L'autre élément qui me paraît important dans la création de cette ambiance est la lumière. Le film en joue beaucoup et souvent au détriment du réalisme, avec souvent en arrière-plan dans la ville des lumières rouges étranges. Même les jeux de lumières plus vifs (la façade fluo d'un bar, ou les feux d'artifices), sont rendus assez blafards et éteints par la photographie.

La plupart des personnages sont des fantômes(le personnage féminin emploie le terme "mort-vivant"); des fantômes qui tournent en rond (la séquence de la patinoire, mais aussi cette ellipse sous forme de volte à la sortie d'un tunnel), et qui se suivent (qu'il s'agisse d'une filature dans le cadre de l'enquête ou de la fascination pour une femme)


Il est plaisant de voir que pour le cinéaste, l'envie de créer cette ambiance, de créer de belles séquences de cinéma, prime sur l'intrigue. Quitte à parfois perdre le spectateur dans le fil de son récit, Black Coal est un film à la beauté plastique très cohérente, et plein de très beaux moments de cinéma.


Sunhi, Hong Sang Soo, 2014


Joli film automnal, Sunhi est une épure de mise en scène : les longs plan-séquence fixes se succèdent. Ce parti-pris donne toute son importance au jeu des acteurs, et le spectateur se surprend parfois à guetter les moindres détails de jeu, les gros plans étant inexistants. A ce petit jeu s'ajoute aussi un caractère ludique très prononcé du film, jouant sur les répétitions (verbales mais aussi de situation). Le ton du film est donc léger et amusant, alors même que les personnages qui le peuplent paraissent tout très tristes, ou du moins, en crise. Le film parvient toujours à nous en amuser, comme avec ce personnage de dépressif qui refuse de recevoir chez lui...
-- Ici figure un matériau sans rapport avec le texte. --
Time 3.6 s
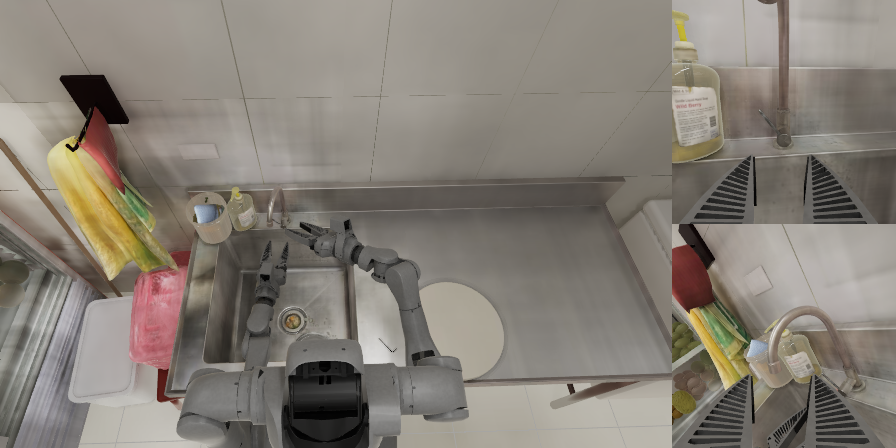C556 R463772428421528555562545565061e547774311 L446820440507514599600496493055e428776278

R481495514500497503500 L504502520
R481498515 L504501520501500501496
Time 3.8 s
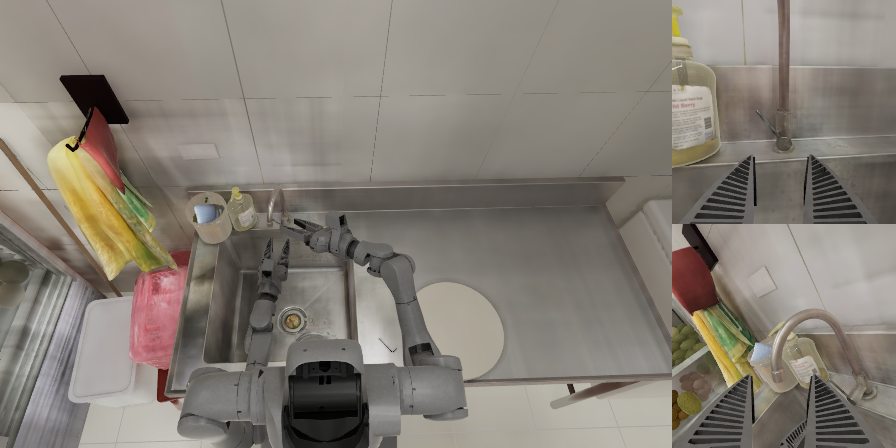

Le jeu des répétitions (apparemment, marque de fabrique de Hong Sang Soo) est loin d'être gratuit. Il est d'abord bienvenu pour amener à sourire, mais il est aussi parfaitement adéquat pour traiter du thème de la connaissance de soi (et des autres). La suite de qualités de Sunhi, écrite dans une lettre de recommandation bâclée par son professeur, revient en leitmotiv, répétée mécaniquement par les personnages qui se la transmettent, séquence finale très drôle mais d'une grande tristesse, qui fait que l'on sort de ce tétraèdre amoureux  et un peu mélancolique... Une humeur automnale en somme.